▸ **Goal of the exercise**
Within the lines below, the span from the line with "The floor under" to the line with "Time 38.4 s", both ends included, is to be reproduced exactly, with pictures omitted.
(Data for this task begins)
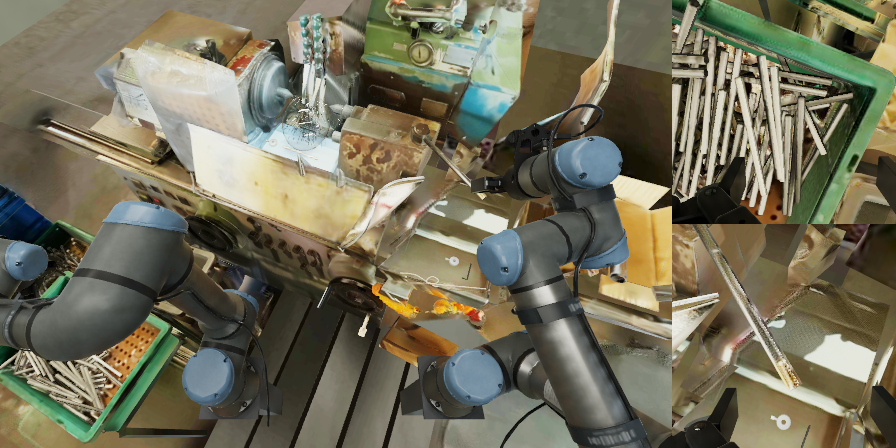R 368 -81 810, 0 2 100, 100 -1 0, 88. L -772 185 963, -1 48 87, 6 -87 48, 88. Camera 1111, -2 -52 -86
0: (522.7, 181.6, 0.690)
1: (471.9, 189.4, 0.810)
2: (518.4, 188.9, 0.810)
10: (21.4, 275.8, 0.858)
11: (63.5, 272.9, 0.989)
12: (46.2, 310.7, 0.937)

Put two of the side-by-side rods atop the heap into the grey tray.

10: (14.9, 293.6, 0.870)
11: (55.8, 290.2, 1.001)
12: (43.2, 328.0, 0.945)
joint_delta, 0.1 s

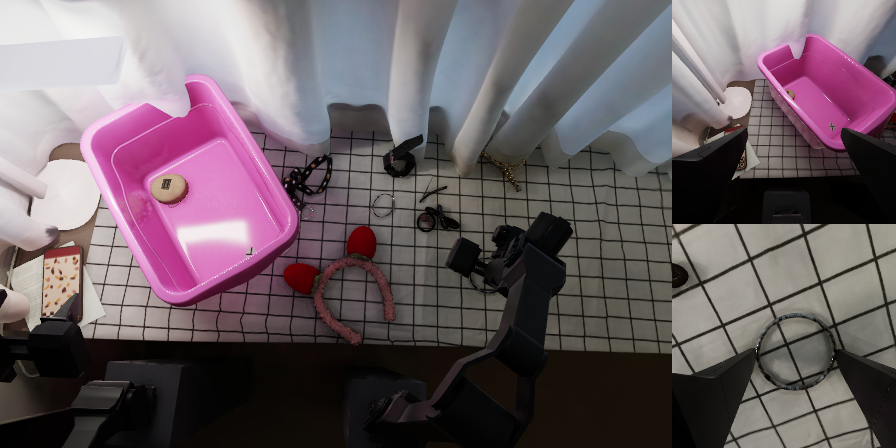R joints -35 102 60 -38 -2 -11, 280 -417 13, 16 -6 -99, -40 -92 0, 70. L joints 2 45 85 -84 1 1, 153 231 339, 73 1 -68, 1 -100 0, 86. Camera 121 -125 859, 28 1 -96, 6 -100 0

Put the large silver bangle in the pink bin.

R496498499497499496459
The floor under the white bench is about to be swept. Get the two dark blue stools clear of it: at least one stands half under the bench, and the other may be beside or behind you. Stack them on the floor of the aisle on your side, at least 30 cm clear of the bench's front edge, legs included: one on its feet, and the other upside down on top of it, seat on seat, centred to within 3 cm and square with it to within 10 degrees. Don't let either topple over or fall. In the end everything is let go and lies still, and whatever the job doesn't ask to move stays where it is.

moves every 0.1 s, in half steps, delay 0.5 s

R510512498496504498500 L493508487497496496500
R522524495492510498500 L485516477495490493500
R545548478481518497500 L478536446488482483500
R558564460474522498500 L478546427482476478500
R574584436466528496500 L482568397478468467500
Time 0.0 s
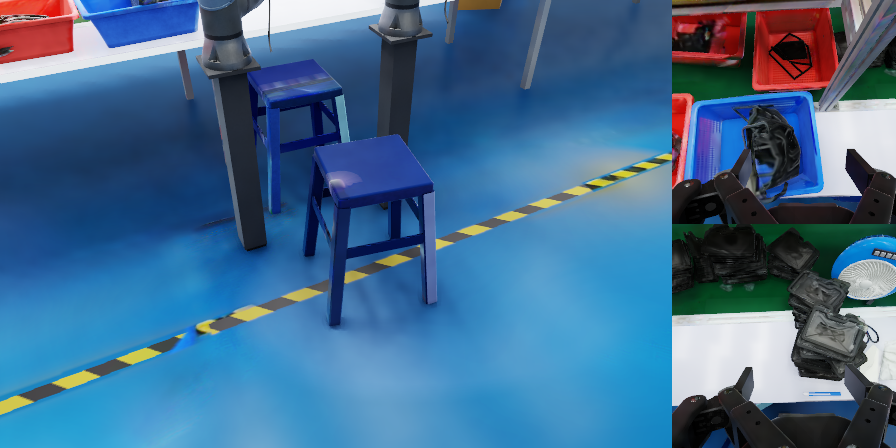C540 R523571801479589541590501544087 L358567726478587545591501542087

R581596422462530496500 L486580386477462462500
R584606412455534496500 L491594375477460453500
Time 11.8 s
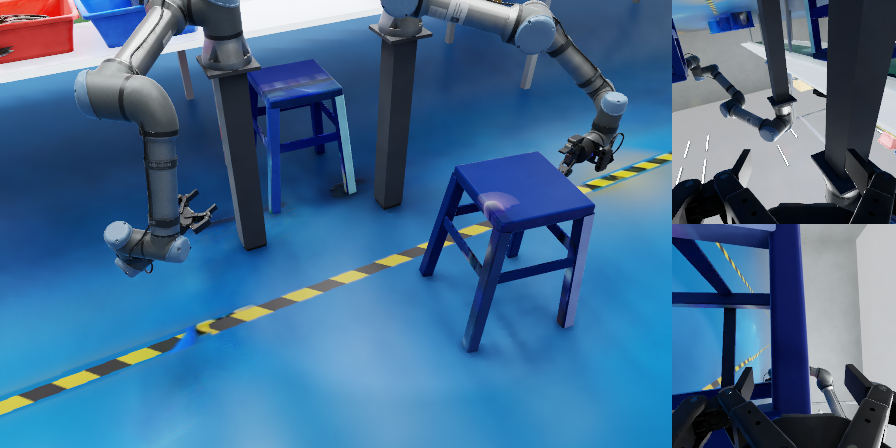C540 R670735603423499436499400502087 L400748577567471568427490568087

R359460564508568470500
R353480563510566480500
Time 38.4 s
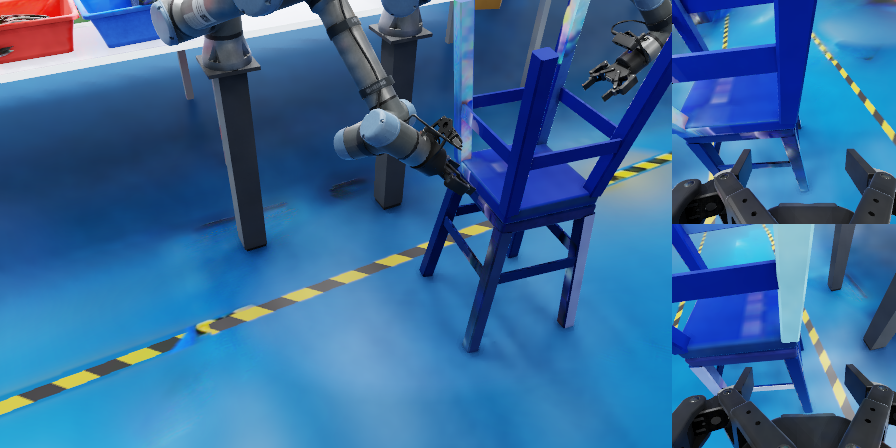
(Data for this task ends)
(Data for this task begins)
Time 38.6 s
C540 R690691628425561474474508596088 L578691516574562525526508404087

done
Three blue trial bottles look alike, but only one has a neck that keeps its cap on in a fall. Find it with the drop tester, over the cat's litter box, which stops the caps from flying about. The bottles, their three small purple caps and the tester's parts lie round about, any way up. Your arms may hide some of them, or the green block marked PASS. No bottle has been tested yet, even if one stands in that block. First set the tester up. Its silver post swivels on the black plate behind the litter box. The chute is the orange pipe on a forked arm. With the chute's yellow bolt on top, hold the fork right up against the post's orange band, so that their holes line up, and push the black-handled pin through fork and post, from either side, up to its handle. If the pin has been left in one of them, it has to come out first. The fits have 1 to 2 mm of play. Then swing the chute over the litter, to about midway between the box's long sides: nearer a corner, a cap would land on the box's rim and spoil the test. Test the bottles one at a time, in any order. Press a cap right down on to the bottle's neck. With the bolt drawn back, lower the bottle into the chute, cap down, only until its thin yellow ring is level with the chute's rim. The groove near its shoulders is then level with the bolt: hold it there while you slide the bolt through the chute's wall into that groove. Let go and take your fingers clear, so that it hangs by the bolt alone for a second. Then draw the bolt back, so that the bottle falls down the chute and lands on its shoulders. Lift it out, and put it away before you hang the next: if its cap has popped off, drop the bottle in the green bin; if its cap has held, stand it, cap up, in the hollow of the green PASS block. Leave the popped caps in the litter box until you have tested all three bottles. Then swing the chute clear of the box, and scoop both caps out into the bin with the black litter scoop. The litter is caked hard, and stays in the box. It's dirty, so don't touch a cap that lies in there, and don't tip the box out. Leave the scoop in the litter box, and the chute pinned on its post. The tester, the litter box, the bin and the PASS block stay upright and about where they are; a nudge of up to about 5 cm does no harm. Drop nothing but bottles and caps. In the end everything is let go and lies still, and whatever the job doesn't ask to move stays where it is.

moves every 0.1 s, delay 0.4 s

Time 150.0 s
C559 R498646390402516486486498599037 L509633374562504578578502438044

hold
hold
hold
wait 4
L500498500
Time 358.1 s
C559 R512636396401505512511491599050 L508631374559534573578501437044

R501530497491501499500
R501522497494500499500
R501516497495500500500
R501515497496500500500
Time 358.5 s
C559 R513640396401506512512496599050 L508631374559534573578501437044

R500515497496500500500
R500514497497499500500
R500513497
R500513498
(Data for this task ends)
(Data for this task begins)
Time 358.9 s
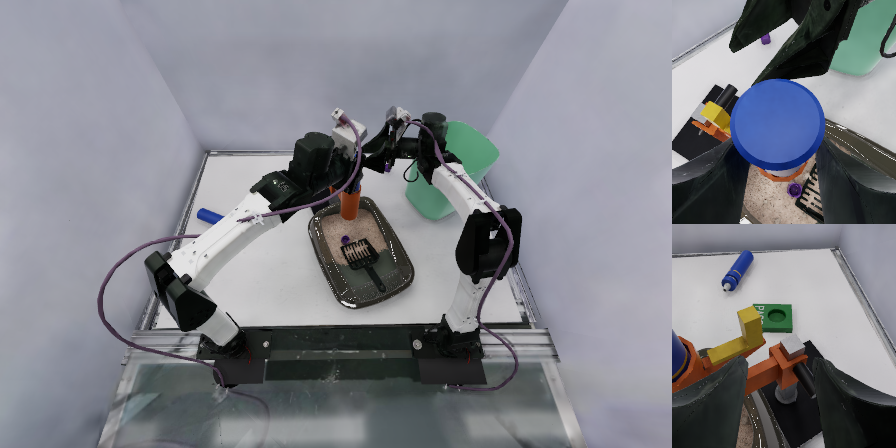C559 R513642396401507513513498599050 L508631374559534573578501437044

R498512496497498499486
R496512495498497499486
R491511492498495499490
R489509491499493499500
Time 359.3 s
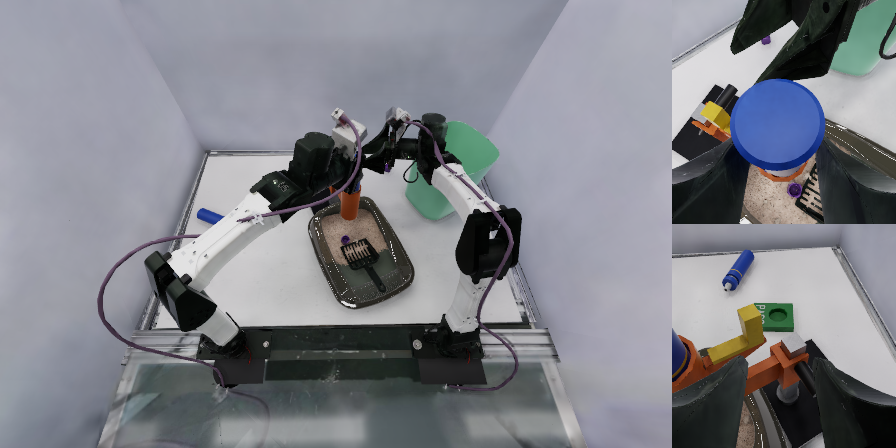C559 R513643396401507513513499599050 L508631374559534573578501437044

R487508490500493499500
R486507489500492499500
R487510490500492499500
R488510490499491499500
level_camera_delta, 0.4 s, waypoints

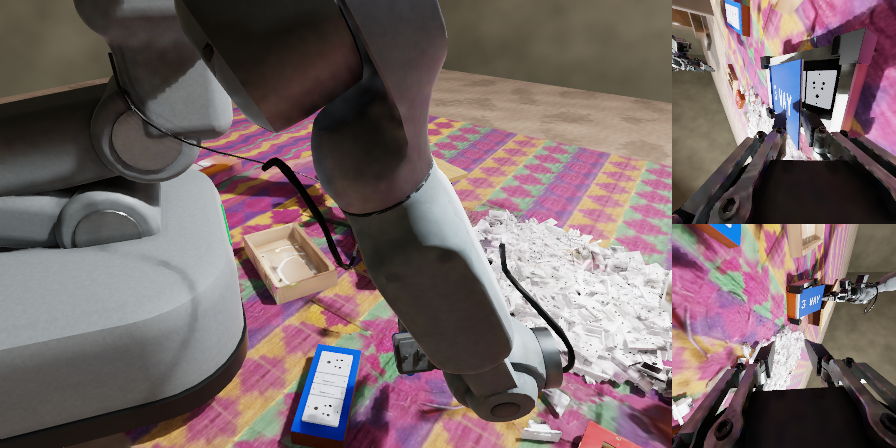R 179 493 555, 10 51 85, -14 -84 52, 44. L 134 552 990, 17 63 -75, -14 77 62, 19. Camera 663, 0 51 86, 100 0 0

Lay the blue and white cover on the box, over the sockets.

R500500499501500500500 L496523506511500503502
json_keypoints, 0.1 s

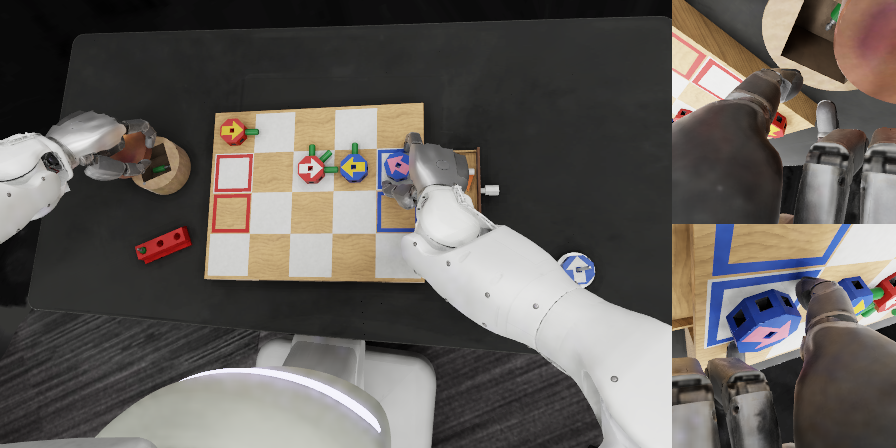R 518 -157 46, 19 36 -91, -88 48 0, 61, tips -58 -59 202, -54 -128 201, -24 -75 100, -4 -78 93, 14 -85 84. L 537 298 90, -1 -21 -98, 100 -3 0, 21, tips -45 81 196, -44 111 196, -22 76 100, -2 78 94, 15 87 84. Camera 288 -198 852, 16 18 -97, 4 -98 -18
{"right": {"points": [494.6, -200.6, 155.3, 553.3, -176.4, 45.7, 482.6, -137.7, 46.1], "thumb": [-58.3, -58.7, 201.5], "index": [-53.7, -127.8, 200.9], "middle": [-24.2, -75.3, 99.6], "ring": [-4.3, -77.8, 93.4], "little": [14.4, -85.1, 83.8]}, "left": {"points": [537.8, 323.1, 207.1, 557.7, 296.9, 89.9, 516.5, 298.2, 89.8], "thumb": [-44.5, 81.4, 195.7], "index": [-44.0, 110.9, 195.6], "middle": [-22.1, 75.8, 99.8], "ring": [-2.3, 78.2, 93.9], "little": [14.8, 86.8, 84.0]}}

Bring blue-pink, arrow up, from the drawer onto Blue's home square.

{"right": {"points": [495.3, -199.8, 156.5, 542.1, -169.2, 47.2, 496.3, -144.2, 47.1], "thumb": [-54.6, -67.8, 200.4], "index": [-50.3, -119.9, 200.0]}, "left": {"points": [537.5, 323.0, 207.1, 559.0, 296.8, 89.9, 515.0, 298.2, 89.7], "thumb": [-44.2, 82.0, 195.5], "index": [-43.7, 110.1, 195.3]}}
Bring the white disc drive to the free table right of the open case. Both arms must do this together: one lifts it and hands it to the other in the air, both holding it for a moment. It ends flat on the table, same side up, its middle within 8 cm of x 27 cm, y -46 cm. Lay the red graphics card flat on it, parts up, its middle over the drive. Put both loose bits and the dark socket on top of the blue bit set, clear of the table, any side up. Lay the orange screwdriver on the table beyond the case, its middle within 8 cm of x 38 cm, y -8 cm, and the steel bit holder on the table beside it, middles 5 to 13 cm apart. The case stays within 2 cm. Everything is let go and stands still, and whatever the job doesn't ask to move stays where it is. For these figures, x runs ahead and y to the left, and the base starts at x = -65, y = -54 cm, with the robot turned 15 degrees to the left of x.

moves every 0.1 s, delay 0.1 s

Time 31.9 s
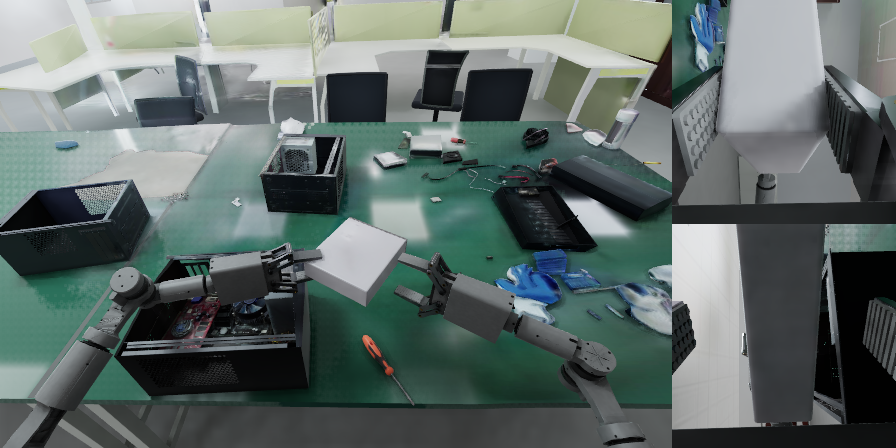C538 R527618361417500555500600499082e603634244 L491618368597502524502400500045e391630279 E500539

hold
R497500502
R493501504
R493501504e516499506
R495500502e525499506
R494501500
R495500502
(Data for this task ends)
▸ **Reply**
The floor under the white bench is about to be swept. Get the two dark blue stools clear of it: at least one stands half under the bench, and the other may be beside or behind you. Stack them on the floor of the aisle on your side, at least 30 cm clear of the bench's front edge, legs included: one on its feet, and the other upside down on top of it, seat on seat, centred to within 3 cm and square with it to within 10 degrees. Don't let either topple over or fall. In the end everything is let go and lies still, and whatever the job doesn't ask to move stays where it is.

moves every 0.1 s, in half steps, delay 0.5 s

R510512498496504498500 L493508487497496496500
R522524495492510498500 L485516477495490493500
R545548478481518497500 L478536446488482483500
R558564460474522498500 L478546427482476478500
R574584436466528496500 L482568397478468467500
Time 0.0 s
C540 R523571801479589541590501544087 L358567726478587545591501542087

R581596422462530496500 L486580386477462462500
R584606412455534496500 L491594375477460453500
Time 11.8 s
C540 R670735603423499436499400502087 L400748577567471568427490568087

R359460564508568470500
R353480563510566480500
Time 38.4 s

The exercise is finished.